Because the point at issue has to do not exclusively with connubial relations, but with the sanctions that are visited by the state on connubial unions. It is one thing for a state to decree that a man cannot have sexual relations with another man–such an intrusion attempts prohibitions which are blissfully unenforceable.

 

What the Supreme Court ruled in Lawrence v. Texas (2003) was that sodomy is protected under the 14th Amendment. It did not rule that the state of Texas was required to enshrine homosexual unions as “marriages.”

 

The making of civil laws is a political enterprise. States have differed over the years on what it is that is required in order to qualify for a marriage license. The most obvious differences have had to do with age. Others require variable lengths of time between the filing of an application and the issuance of a license. Some have differing health requirements.

 

It is important to stress the point made by the president in advancing his defense of the marriage act.  Sure, it has moral implications, but there is more to the amendment than that.
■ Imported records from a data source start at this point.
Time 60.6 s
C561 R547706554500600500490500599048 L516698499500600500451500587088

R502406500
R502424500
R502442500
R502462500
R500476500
What it seeks to do is to guard the right of individual states to devise their own requirements in the matter of marriage. We know that contemporary interpretations of the authority of the courts have had the effect of nullifying state authority in the matter. Already in Massachusetts, the highest state court has ruled that a law defining marriage conflicts with what amounts to state constitutional rights. It is the point here that in an age of judicial activism, we have in effect the nullification of state laws. No case challenging a state law affirming the traditional understanding of marriage has yet come before the Supreme Court. But there is no reason to bet that when faced with such a law, that Court will deny itself the authority to override states that affirm traditional distinctions.

 

It is a pity that more time is not given to the constitutional question of state vs. federal authority. The reason for this has to do with the tendency of the Supreme Court in past decades to set itself up as a moral tribunal for the entire country. That superordination of the judiciary can’t be coped with except by a constitutional asseveration, and the only way to do this is by an amendment.

 

On the matter of how this will play politically, we have as the major contender, of course, the gay lobby. It is asking individual states to extend to homosexual unions the same accommodations it makes to marriages. That is a direct challenge to traditional assumptions. If a demand were made merely to extend identical protections to gay unions in matters of tax or inheritance, the issue could be negotiated without fearing to step on judicial toes.

 

As it works out, the Democratic party will almost certainly associate itself with the opposition to the amendment–pleading individual “rights.”  Whether Mr. Bush can succeed in bringing proper attention to the real issues at stake is, unhappily, bound up in the question of the prestige he now has, diminished by matters that do not affect the reasoning of his appeal for a constitutional amendment.